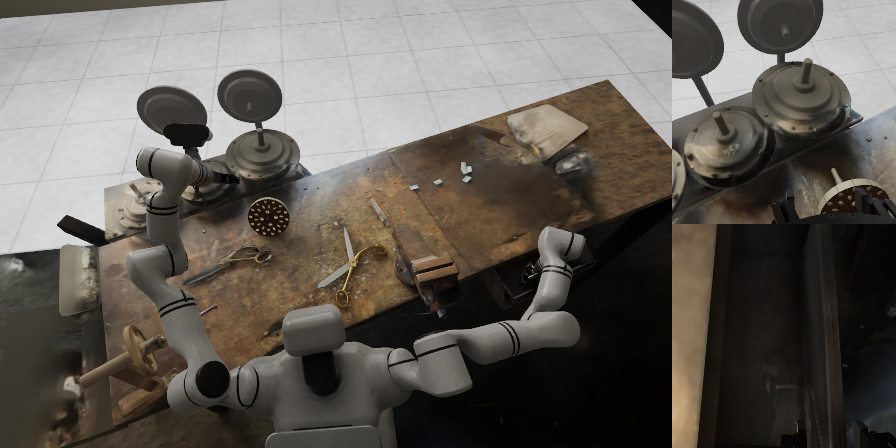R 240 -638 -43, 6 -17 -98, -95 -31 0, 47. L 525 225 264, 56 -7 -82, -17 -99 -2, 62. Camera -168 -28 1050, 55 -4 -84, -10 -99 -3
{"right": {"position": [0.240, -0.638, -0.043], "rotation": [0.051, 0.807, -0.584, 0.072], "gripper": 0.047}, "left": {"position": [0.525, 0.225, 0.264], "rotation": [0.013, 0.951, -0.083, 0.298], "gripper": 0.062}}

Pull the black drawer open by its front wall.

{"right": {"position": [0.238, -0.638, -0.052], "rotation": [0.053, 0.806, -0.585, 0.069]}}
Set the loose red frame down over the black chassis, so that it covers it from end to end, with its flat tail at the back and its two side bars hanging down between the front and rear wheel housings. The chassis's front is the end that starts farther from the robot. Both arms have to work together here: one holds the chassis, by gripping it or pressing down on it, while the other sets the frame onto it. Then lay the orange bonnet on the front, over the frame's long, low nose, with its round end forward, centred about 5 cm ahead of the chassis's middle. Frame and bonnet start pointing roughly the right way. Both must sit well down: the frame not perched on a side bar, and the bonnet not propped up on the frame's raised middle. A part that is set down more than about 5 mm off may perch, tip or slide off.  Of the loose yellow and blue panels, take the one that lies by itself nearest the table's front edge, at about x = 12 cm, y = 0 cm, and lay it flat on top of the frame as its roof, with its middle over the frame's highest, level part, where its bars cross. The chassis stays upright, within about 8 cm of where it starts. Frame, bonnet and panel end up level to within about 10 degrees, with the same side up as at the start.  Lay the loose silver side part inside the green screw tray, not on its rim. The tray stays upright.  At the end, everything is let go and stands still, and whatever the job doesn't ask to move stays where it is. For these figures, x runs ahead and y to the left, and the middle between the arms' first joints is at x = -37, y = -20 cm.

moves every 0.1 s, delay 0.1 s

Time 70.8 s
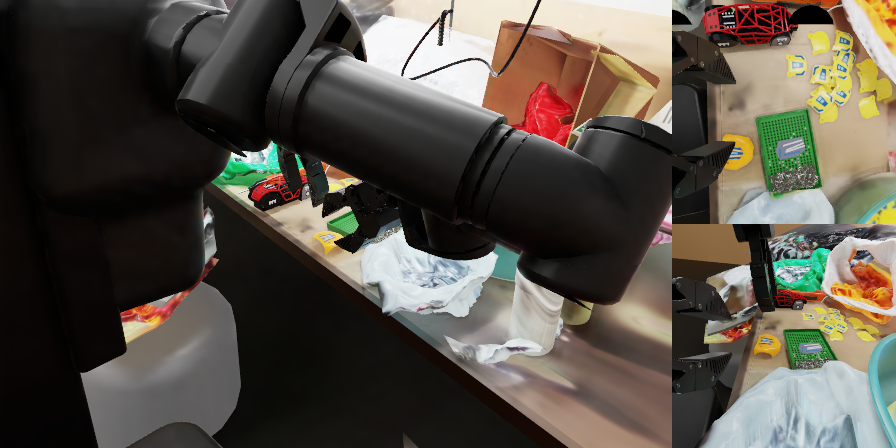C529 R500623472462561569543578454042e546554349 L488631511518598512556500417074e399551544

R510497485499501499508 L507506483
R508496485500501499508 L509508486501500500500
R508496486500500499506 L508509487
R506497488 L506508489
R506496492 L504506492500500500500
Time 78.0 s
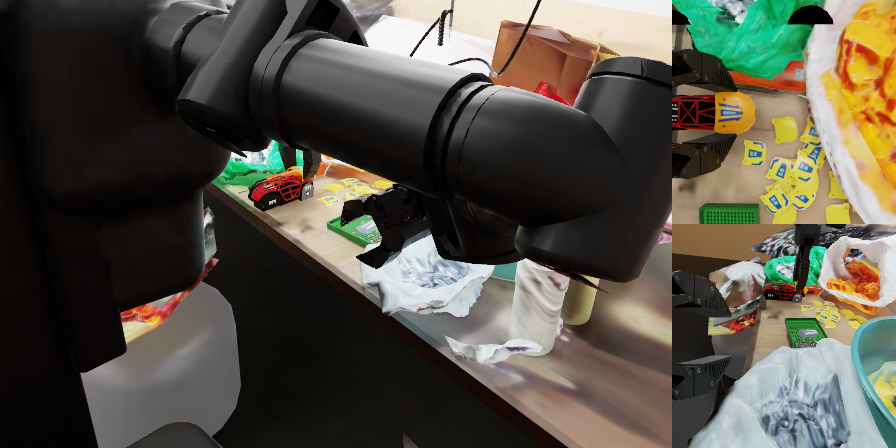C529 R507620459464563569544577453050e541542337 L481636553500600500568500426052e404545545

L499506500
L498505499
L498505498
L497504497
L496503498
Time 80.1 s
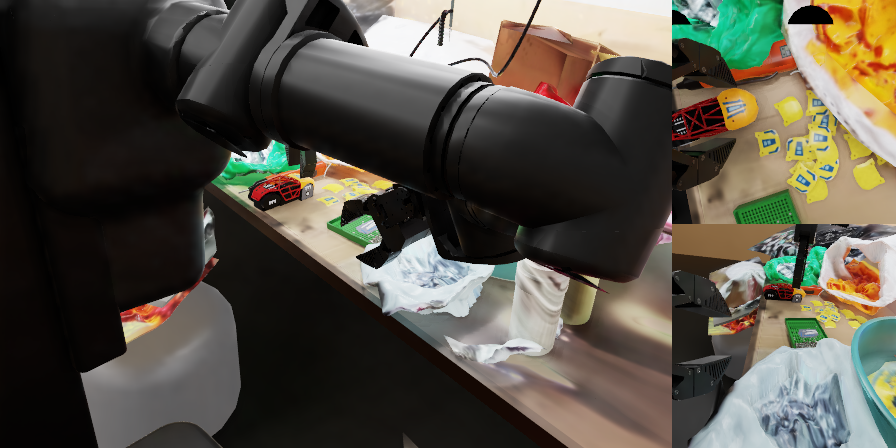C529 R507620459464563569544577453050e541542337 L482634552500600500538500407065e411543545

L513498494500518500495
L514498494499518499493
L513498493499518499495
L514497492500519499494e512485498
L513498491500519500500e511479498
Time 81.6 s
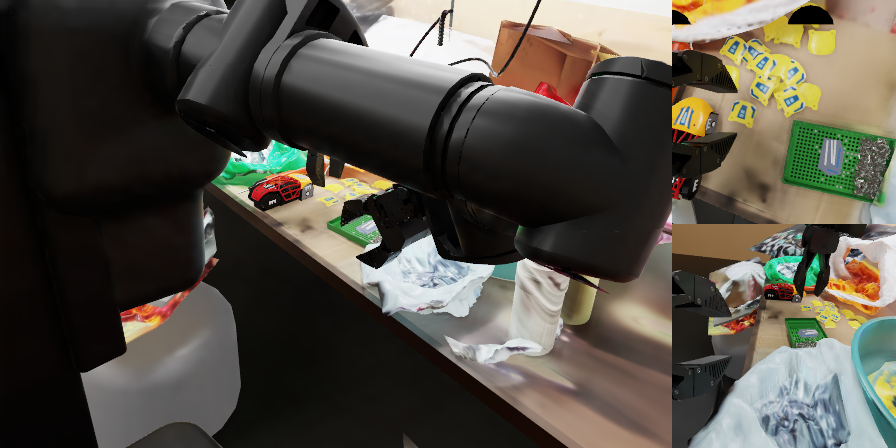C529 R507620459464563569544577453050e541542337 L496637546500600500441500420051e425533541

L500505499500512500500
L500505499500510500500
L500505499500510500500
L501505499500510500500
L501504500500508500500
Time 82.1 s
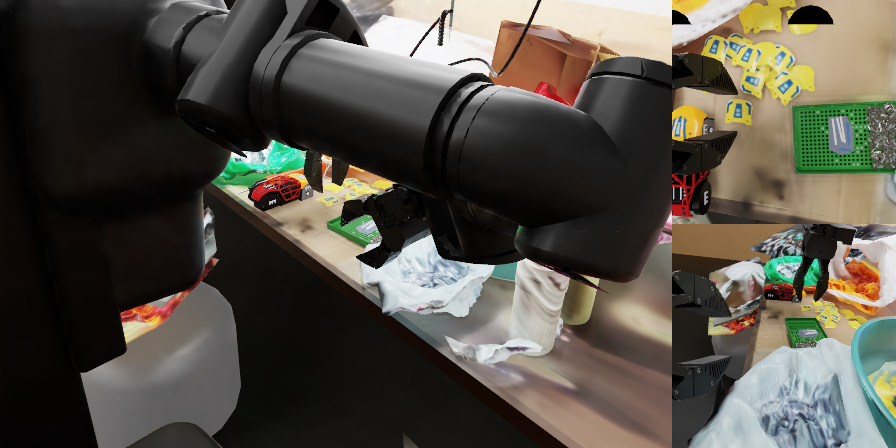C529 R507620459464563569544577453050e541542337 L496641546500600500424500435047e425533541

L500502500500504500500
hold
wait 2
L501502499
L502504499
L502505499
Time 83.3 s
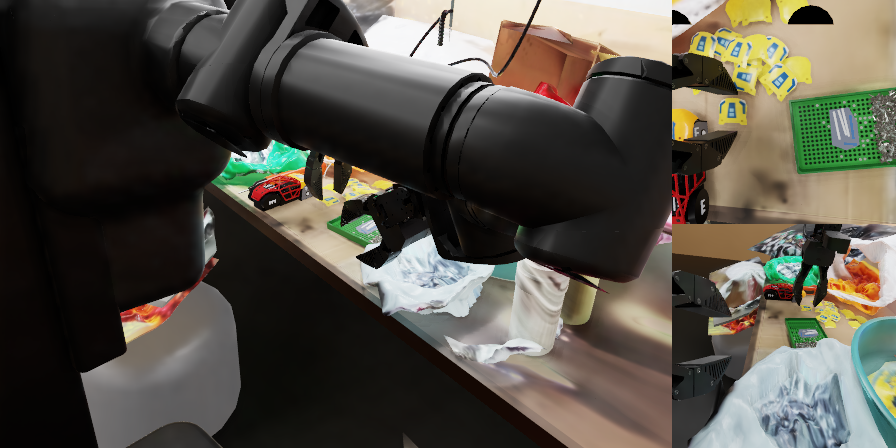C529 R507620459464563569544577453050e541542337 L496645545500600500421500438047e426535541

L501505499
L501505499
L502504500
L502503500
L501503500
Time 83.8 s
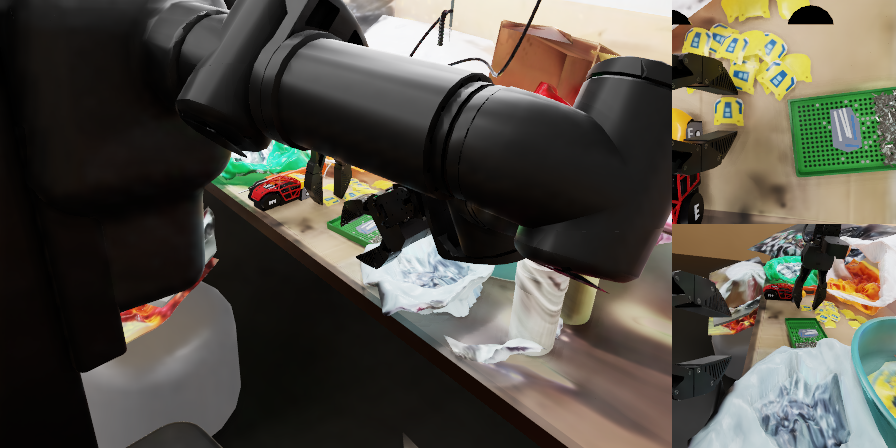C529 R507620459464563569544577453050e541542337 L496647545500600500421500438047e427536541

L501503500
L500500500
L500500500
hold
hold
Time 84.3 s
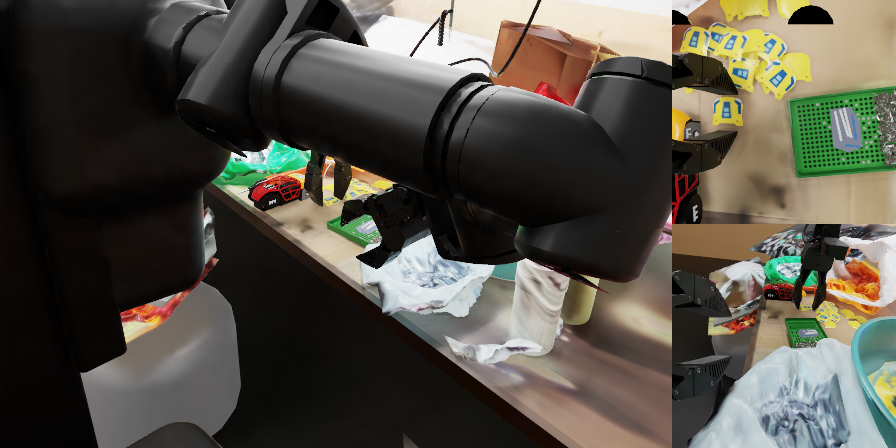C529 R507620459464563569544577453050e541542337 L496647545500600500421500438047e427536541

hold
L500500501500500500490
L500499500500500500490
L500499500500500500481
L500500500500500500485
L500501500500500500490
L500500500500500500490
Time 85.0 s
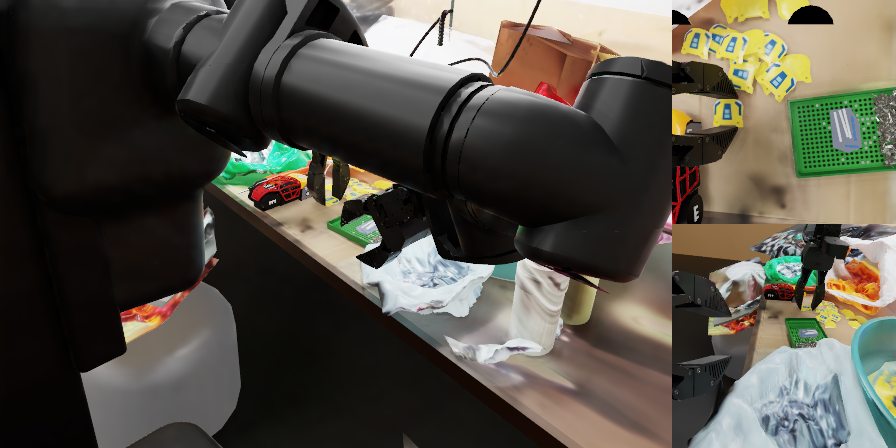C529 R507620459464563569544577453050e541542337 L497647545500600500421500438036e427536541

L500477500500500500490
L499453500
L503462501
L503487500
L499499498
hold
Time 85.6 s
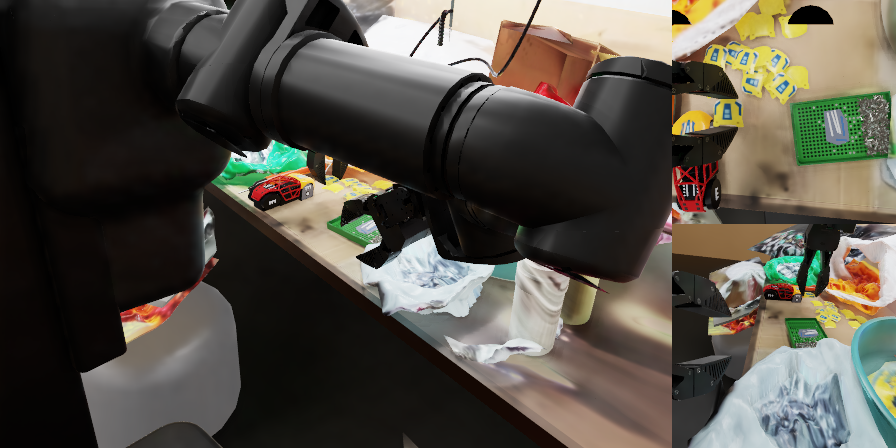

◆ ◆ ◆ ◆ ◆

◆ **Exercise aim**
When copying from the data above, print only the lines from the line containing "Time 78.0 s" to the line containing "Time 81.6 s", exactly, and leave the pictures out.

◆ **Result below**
Time 78.0 s
C529 R507620459464563569544577453050e541542337 L481636553500600500568500426052e404545545

L499506500
L498505499
L498505498
L497504497
L496503498
Time 80.1 s
C529 R507620459464563569544577453050e541542337 L482634552500600500538500407065e411543545

L513498494500518500495
L514498494499518499493
L513498493499518499495
L514497492500519499494e512485498
L513498491500519500500e511479498
Time 81.6 s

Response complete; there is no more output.